Sobre a sua história e sobre a dos meninos que estão sendo tratados com ele na seção de Infectologia Pediátrica do Hospital Sacco de Milão, Giovanni F. escreveu um livro: Se hai sofferto puoi capire [Se você sofreu pode entender], publicado pela Chiarelettere e redigido a quatro mãos com o escritor Francesco Casolo. Um relato em primeira pessoa, em que Giovanni (que é um nome fictício) explica o que significa conviver com uma doença que, do ponto de vista social, ainda é um estigma.

“Você não pode falar para todos sobre ‘a coisa’. Você deve saber, antes, se não vão fugir. É preciso um radar para entender isso.”

Eis a entrevista.

É por isso que você não usou o seu nome de verdade no livro?

Sim. Na escola, ninguém sabe sobre ‘a coisa’. A mãe contou para os amigos delas, mas ela é grande, enquanto para mim é diferente. Ela sempre me diz para ter cuidado.

E por que você escolheu o nome Giovanni F.?

Porque ele é o meu ídolo!

Ele quem?

Ele, Giovanni Falcone: o juiz, sabe? Na escola, lemos um livro sobre ele, e ele se tornou o meu mito. Quando crescer, quero ser como ele, ser juiz.

E por que você quis contar a sua história em um livro?

(Ele olha para a mãe, que dá uma piscadela. Ele responde com uma carícia.) Tudo começou no hospital.

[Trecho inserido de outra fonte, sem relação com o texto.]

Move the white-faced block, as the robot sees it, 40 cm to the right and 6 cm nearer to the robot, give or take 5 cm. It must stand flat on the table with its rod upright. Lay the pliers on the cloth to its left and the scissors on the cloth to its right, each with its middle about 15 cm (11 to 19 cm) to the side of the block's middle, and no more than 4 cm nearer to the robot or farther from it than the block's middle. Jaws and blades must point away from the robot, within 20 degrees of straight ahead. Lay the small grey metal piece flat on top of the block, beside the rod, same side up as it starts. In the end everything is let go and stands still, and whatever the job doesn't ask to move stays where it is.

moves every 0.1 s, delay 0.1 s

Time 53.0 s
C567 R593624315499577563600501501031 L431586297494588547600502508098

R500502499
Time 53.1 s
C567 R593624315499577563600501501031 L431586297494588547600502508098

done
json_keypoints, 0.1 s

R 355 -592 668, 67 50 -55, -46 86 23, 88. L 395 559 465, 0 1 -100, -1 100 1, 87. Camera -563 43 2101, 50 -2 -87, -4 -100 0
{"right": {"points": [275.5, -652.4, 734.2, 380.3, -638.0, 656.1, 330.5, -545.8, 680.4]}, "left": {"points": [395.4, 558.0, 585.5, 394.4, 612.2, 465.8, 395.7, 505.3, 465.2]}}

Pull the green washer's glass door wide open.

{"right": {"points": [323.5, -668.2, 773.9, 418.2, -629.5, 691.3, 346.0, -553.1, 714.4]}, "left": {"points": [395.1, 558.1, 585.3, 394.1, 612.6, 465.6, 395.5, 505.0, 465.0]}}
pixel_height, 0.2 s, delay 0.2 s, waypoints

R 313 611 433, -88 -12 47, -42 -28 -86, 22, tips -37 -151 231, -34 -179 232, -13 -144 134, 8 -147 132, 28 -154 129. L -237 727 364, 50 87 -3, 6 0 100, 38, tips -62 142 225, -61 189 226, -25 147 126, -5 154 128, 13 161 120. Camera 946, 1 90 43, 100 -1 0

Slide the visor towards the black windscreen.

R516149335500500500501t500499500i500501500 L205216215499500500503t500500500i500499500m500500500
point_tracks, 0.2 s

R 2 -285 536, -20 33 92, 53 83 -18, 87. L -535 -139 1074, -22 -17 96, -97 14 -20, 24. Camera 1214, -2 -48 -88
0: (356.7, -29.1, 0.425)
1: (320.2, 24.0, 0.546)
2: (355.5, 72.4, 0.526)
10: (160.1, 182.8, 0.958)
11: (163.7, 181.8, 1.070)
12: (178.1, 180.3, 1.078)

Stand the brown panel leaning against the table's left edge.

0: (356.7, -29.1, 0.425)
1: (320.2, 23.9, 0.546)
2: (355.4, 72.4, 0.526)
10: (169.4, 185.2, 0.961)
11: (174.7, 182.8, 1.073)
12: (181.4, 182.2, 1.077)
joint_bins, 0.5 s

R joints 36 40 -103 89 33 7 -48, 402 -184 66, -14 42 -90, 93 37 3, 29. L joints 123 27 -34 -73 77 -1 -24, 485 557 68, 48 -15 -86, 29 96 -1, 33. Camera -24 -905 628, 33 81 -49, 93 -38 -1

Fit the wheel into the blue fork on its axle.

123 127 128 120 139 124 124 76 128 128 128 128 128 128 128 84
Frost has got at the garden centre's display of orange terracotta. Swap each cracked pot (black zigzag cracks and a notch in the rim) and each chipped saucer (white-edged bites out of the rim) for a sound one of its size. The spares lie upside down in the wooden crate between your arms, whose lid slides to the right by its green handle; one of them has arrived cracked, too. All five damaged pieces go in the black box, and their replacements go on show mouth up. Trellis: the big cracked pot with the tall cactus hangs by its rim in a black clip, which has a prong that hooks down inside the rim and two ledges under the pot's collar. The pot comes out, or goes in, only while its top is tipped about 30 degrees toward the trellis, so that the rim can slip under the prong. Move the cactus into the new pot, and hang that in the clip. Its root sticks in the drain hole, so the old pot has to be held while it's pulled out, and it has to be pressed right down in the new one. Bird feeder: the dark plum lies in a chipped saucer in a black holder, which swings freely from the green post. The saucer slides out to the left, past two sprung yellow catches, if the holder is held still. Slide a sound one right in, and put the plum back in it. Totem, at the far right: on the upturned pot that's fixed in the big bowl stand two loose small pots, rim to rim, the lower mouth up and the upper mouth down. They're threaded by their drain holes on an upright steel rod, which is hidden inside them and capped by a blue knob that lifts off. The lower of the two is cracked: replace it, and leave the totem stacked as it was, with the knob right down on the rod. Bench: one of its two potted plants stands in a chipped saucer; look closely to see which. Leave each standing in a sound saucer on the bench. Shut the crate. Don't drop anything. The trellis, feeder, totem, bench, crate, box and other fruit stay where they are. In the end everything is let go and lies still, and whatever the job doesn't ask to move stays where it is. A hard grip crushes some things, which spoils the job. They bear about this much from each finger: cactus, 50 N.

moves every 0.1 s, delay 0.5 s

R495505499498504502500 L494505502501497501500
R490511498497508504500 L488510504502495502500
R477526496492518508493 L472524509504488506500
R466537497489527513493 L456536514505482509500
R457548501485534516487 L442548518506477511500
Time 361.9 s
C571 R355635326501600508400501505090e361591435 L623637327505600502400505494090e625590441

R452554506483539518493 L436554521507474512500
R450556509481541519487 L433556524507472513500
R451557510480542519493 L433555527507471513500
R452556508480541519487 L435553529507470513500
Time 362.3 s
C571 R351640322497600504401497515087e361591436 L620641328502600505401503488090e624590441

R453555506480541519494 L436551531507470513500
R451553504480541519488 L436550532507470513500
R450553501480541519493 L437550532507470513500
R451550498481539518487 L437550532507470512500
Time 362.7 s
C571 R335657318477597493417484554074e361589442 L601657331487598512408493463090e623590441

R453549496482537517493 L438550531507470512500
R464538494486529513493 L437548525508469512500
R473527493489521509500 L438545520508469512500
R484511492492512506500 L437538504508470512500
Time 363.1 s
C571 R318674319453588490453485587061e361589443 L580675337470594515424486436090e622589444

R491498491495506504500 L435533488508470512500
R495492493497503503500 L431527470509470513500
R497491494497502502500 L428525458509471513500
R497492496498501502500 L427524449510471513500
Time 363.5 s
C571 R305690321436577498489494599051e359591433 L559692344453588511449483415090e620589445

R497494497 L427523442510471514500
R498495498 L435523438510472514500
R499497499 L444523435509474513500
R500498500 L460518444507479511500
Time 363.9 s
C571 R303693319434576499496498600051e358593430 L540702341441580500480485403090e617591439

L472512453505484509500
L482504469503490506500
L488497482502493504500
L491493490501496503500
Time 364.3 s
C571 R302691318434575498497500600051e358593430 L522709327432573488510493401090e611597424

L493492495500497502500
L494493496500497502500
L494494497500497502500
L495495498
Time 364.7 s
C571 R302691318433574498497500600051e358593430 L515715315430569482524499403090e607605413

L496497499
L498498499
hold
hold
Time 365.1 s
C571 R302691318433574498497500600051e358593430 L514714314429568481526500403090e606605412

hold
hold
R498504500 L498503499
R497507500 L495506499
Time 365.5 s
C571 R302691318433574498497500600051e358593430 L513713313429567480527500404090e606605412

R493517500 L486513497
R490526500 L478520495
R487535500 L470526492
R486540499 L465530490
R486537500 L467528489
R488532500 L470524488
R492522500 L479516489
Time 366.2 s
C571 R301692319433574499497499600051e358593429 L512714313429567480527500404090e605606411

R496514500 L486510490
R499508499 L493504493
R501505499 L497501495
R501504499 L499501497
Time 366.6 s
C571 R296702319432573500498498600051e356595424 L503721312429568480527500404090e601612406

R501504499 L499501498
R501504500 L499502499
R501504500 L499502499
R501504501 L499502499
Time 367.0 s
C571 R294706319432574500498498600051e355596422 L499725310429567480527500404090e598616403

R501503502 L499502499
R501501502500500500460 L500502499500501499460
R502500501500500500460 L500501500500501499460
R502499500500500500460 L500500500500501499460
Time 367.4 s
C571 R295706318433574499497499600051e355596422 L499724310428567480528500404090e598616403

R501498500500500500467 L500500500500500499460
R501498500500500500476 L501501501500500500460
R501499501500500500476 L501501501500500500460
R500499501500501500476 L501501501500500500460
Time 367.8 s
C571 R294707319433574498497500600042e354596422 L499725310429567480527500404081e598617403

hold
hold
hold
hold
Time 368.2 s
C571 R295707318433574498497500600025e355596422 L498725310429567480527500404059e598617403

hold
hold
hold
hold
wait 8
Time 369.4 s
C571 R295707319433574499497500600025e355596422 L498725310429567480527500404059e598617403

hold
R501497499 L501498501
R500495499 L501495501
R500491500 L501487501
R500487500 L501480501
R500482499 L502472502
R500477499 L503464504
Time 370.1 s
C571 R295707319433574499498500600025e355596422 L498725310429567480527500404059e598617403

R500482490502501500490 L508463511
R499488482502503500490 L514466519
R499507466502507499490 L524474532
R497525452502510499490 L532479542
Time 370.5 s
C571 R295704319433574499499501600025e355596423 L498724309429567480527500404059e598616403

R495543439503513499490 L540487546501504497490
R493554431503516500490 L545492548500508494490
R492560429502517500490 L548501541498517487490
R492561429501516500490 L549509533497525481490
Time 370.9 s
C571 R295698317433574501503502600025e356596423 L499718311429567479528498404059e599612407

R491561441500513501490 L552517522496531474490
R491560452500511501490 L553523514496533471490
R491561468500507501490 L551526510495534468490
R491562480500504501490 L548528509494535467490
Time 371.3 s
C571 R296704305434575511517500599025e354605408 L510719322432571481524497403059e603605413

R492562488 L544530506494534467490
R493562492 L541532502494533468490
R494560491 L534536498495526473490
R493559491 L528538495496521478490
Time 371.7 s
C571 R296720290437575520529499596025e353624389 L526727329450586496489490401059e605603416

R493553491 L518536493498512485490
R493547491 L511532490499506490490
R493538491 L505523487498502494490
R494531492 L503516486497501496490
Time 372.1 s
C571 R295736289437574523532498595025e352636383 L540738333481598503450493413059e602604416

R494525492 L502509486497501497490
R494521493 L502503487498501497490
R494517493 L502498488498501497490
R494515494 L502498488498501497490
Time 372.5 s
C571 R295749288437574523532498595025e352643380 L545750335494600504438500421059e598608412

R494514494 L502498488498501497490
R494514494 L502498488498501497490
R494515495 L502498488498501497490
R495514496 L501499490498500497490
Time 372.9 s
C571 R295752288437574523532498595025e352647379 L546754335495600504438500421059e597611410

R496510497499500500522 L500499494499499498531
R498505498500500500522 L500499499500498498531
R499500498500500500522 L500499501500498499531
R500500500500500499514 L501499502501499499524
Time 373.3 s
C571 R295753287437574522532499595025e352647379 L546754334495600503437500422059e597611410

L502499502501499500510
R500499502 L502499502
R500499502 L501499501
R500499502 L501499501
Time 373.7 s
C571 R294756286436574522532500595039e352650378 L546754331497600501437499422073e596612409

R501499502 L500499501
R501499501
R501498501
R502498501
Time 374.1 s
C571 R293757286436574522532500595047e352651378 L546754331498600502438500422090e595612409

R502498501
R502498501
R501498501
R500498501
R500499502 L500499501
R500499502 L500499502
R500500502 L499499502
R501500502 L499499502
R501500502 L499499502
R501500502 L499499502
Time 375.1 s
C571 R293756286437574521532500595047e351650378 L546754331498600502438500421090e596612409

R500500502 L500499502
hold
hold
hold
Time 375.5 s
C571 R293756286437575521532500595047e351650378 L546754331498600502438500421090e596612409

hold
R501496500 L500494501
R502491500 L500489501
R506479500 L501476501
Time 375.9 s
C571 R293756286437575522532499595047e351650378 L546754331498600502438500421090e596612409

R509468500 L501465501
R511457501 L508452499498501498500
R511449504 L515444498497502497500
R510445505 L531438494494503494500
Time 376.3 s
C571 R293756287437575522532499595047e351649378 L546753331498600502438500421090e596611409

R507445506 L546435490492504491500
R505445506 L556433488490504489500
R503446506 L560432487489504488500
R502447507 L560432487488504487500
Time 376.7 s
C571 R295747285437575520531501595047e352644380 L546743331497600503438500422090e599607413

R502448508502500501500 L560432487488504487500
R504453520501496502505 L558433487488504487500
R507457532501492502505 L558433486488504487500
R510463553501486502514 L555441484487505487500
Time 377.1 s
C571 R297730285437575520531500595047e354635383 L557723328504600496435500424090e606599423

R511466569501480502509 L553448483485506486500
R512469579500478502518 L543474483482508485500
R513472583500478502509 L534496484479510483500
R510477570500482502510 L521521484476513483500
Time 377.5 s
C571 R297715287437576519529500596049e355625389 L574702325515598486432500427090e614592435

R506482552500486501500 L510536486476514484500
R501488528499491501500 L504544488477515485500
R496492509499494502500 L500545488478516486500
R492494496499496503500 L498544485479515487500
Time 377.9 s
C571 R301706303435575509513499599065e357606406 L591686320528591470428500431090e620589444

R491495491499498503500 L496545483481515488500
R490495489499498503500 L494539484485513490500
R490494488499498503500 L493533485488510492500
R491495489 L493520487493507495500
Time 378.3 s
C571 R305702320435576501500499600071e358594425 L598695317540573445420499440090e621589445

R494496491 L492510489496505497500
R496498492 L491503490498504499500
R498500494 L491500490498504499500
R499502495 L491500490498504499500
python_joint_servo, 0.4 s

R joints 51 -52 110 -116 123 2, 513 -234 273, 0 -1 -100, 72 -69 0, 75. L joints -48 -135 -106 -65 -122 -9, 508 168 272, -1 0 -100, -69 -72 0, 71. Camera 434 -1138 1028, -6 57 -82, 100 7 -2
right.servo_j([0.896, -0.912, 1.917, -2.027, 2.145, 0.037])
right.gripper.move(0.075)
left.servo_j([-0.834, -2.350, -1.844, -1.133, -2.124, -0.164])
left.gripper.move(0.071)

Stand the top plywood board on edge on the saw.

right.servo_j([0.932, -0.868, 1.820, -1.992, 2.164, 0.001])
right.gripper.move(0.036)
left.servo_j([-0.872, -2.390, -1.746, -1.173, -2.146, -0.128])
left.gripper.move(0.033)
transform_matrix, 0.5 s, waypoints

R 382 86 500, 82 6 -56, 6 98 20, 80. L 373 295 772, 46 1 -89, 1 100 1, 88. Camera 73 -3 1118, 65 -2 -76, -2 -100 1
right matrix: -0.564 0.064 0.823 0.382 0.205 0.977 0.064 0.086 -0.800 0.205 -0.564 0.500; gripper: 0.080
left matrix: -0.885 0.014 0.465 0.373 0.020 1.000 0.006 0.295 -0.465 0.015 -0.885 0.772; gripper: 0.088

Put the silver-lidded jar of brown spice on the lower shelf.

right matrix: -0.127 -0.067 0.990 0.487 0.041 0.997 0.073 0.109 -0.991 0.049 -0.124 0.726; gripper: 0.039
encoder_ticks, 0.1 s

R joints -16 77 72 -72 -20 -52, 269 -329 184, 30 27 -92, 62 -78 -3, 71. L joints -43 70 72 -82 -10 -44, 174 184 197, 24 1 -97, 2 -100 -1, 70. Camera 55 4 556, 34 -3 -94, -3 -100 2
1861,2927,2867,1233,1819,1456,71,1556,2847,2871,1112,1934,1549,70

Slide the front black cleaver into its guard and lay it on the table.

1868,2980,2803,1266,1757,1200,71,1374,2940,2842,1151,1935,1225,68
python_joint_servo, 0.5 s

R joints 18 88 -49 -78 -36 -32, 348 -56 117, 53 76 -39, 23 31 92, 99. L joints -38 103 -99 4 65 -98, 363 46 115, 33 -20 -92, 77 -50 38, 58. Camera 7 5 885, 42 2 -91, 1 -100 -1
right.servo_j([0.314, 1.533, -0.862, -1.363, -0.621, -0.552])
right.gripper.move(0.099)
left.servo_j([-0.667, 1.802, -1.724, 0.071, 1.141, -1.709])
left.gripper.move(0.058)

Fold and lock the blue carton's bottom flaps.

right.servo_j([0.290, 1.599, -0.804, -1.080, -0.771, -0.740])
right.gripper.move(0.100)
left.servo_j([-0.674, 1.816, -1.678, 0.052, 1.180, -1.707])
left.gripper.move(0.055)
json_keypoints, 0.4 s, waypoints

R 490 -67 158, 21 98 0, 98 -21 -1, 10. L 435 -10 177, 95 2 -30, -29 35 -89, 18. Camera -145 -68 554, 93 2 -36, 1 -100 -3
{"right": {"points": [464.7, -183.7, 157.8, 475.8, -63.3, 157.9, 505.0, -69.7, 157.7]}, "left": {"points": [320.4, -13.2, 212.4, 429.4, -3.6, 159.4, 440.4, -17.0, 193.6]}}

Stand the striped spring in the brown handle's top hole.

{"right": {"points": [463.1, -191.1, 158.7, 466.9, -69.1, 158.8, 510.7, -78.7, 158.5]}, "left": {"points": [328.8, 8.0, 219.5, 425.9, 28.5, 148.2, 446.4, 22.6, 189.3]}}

Queríamos contar a minha história e a de todos aqueles como eu: somos como uma “seita”, que deve manter um segredo escondido do mundo. Assim, começamos a trabalhar nisso, e nasceu o livro. Que fala sobre como viver com ‘a coisa’ e como você deve ter cuidado ao dizer isso às pessoas.

Por quê?

Você não pode ter certeza, de imediato, se pode confiar em uma pessoa ou não: talvez você lhe diz tudo, e ela, depois, deixa de ser sua amiga. Porque ela começa a ter o “medão”, sai dizendo por aí, e você se encontra em apuros.

É por isso que é preciso um radar?

Sim, é claro. O radar é aquela coisa que, pouco a pouco, faz com que você entenda a quem pode dizer e a quem não. Eu treino isso todos os dias. Quando crescer, acho que vou ser muito bom.

Mas, além de treinar o radar, o que você faz?

O pós-escola, às segundas-feiras. Piscina, duas vezes por semana. Aos sábados, o curso de teatro que eles dão no Hospital Sacco. Aos domingos, sou coroinha na igreja, e às vezes o jogo do Milan com o pai. Como os meus colegas, enfim.

Como você imagina o vírus?

Como muitos soldados com a armadura do Darth Vader, do Star Wars, todos vestidos de preto: você já viu o filme? Então, eles correm no sangue e lutam todos os dias contra os soldados bons, que estão vestidos de branco e estão ganhando. Eles, os brancos, são os remédios.

Você toma muitos?

(Ele pensa, conta nos lábios.) Sete comprimidos por dia. Mas faço tudo sozinho: não preciso que a mãe me lembre. Eu sou bom nisso.

* * *

Depois, ele se vira para olhá-la, pisca e sorri. E lhe abraça forte: “Socorro, assim você me esmaga”, diz ela.

“Mas, mãe, quanto mais eu aperto você, mais eu gosto de você.”